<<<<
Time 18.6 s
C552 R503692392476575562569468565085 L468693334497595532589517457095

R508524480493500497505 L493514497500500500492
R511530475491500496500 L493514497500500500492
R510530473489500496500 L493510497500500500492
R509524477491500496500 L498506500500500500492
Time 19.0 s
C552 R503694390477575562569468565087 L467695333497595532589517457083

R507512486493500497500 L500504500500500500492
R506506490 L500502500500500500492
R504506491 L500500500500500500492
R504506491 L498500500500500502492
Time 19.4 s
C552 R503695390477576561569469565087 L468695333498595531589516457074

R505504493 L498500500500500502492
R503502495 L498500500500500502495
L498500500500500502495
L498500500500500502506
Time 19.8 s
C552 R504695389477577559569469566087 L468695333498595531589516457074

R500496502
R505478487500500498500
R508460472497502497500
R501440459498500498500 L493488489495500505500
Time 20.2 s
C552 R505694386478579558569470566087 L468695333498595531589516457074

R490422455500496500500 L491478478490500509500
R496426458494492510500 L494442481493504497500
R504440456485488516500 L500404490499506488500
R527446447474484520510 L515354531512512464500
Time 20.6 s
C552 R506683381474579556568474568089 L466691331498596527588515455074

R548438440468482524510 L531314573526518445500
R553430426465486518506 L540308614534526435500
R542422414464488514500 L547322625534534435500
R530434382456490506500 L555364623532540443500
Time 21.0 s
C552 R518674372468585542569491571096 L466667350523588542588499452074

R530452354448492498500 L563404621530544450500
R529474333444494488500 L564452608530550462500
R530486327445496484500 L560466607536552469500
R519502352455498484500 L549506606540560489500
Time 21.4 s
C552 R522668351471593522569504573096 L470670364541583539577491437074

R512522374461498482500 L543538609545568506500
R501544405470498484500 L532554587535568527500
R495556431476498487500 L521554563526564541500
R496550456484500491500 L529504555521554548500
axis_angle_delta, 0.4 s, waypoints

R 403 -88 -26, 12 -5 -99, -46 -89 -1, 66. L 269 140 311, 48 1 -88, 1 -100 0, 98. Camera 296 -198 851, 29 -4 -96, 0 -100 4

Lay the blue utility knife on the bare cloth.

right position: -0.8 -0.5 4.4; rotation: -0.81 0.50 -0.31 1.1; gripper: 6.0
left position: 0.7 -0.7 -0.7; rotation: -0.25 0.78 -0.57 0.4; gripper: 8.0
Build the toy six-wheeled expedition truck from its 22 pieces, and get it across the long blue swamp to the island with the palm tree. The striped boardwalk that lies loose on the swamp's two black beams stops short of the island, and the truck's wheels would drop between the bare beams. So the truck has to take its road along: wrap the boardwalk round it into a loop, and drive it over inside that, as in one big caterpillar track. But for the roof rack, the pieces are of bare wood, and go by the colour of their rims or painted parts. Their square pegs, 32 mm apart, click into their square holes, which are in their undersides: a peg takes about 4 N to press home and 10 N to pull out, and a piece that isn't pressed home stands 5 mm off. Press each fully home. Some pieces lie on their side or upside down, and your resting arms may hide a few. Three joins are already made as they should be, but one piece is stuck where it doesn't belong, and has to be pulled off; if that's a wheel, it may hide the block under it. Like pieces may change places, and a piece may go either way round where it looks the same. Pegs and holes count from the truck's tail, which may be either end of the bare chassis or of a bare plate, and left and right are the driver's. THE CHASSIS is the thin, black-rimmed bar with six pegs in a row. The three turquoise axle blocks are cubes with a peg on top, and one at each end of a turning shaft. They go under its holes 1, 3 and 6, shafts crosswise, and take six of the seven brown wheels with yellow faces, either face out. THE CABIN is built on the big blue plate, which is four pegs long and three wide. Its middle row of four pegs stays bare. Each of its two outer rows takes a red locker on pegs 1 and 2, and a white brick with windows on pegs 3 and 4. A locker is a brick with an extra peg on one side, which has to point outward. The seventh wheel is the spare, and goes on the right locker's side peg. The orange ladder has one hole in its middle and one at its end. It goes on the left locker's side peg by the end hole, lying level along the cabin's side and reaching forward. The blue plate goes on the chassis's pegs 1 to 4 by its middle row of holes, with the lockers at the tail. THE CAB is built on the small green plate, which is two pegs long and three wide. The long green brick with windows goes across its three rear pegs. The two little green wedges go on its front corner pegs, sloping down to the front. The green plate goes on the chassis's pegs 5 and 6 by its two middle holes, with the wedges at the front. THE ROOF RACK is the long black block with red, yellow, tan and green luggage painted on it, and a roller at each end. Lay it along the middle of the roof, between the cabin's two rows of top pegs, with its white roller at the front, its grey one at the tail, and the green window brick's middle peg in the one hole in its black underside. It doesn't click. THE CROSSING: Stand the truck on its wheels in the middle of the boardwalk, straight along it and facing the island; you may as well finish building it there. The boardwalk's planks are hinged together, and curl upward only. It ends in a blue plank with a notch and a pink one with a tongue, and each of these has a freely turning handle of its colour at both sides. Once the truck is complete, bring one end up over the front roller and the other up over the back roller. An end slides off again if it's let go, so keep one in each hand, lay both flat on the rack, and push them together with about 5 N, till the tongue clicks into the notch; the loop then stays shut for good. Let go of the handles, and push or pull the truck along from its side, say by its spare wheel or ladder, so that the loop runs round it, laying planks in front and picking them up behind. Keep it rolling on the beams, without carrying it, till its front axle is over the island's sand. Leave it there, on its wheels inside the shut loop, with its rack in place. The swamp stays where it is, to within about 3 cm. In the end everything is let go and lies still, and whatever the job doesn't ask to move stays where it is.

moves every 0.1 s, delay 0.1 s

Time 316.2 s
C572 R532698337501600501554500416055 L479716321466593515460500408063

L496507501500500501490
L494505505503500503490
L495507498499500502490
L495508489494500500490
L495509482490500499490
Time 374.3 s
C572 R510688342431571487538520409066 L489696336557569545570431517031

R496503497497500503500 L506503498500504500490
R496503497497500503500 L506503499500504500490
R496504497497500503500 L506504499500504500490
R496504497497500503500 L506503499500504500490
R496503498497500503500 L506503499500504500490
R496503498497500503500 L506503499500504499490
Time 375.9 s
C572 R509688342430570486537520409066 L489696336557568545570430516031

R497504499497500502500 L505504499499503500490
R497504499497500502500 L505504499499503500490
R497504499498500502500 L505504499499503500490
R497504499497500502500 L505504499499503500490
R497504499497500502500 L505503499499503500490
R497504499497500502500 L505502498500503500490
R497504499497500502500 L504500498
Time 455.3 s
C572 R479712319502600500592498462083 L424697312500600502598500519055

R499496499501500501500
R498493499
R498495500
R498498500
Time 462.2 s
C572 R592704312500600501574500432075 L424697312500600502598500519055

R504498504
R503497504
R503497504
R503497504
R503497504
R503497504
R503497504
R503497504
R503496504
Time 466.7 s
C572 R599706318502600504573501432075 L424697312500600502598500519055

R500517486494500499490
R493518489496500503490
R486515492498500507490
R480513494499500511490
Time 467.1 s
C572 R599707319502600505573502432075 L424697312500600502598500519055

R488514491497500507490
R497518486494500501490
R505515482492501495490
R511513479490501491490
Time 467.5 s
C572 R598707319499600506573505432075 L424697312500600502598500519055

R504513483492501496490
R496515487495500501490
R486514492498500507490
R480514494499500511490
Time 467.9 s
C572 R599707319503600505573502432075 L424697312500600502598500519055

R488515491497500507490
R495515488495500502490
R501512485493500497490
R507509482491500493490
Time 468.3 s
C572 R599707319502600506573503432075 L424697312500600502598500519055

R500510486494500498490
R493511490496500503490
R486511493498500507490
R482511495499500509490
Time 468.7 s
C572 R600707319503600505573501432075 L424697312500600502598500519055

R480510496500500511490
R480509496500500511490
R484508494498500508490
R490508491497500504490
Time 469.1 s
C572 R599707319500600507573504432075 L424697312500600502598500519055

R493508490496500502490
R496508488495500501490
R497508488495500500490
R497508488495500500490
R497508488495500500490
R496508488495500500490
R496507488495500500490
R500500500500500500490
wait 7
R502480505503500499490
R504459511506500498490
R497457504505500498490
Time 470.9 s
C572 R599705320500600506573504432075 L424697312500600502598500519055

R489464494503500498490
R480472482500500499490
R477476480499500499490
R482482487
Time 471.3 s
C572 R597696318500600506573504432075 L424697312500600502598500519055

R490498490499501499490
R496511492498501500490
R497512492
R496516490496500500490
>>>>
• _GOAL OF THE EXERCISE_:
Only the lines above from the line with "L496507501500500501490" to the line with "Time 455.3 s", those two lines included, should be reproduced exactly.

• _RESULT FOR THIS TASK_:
L496507501500500501490
L494505505503500503490
L495507498499500502490
L495508489494500500490
L495509482490500499490
Time 374.3 s
C572 R510688342431571487538520409066 L489696336557569545570431517031

R496503497497500503500 L506503498500504500490
R496503497497500503500 L506503499500504500490
R496504497497500503500 L506504499500504500490
R496504497497500503500 L506503499500504500490
R496503498497500503500 L506503499500504500490
R496503498497500503500 L506503499500504499490
Time 375.9 s
C572 R509688342430570486537520409066 L489696336557568545570430516031

R497504499497500502500 L505504499499503500490
R497504499497500502500 L505504499499503500490
R497504499498500502500 L505504499499503500490
R497504499497500502500 L505504499499503500490
R497504499497500502500 L505503499499503500490
R497504499497500502500 L505502498500503500490
R497504499497500502500 L504500498
Time 455.3 s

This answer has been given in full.